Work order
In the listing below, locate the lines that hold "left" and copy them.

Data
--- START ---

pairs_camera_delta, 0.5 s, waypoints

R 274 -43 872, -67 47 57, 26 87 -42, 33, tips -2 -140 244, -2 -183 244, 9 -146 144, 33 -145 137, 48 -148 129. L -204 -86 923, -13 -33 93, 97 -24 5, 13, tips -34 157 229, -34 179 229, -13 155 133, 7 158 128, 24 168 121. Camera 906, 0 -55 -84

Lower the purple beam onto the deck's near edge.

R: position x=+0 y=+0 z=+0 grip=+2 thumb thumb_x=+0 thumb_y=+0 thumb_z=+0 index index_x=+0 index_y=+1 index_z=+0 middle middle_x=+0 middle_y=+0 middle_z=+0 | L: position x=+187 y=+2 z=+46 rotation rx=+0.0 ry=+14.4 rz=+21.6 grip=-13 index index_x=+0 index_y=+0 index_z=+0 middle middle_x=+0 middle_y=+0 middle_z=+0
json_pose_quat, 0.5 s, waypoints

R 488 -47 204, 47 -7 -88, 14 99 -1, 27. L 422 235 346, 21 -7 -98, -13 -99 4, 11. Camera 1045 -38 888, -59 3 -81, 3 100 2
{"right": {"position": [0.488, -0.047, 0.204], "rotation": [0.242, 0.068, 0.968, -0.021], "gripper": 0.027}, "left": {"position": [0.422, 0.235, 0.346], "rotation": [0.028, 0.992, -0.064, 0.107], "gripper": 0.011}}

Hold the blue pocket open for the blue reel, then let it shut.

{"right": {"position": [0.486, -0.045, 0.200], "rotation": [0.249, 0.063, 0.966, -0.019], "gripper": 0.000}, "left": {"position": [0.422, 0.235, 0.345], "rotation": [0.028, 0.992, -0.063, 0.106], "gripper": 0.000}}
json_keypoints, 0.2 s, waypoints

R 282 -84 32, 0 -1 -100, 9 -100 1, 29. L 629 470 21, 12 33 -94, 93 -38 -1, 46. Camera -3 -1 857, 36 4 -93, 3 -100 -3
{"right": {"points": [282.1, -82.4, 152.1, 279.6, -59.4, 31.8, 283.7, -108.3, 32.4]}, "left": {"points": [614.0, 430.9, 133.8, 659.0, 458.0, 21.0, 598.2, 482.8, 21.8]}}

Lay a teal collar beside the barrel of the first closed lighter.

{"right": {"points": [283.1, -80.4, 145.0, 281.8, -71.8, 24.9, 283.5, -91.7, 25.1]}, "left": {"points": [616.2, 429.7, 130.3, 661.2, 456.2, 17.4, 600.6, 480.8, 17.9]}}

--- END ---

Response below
{"right": {"position": [0.488, -0.047, 0.204], "rotation": [0.242, 0.068, 0.968, -0.021], "gripper": 0.027}, "left": {"position": [0.422, 0.235, 0.346], "rotation": [0.028, 0.992, -0.064, 0.107], "gripper": 0.011}}
{"right": {"position": [0.486, -0.045, 0.200], "rotation": [0.249, 0.063, 0.966, -0.019], "gripper": 0.000}, "left": {"position": [0.422, 0.235, 0.345], "rotation": [0.028, 0.992, -0.063, 0.106], "gripper": 0.000}}
{"right": {"points": [282.1, -82.4, 152.1, 279.6, -59.4, 31.8, 283.7, -108.3, 32.4]}, "left": {"points": [614.0, 430.9, 133.8, 659.0, 458.0, 21.0, 598.2, 482.8, 21.8]}}
{"right": {"points": [283.1, -80.4, 145.0, 281.8, -71.8, 24.9, 283.5, -91.7, 25.1]}, "left": {"points": [616.2, 429.7, 130.3, 661.2, 456.2, 17.4, 600.6, 480.8, 17.9]}}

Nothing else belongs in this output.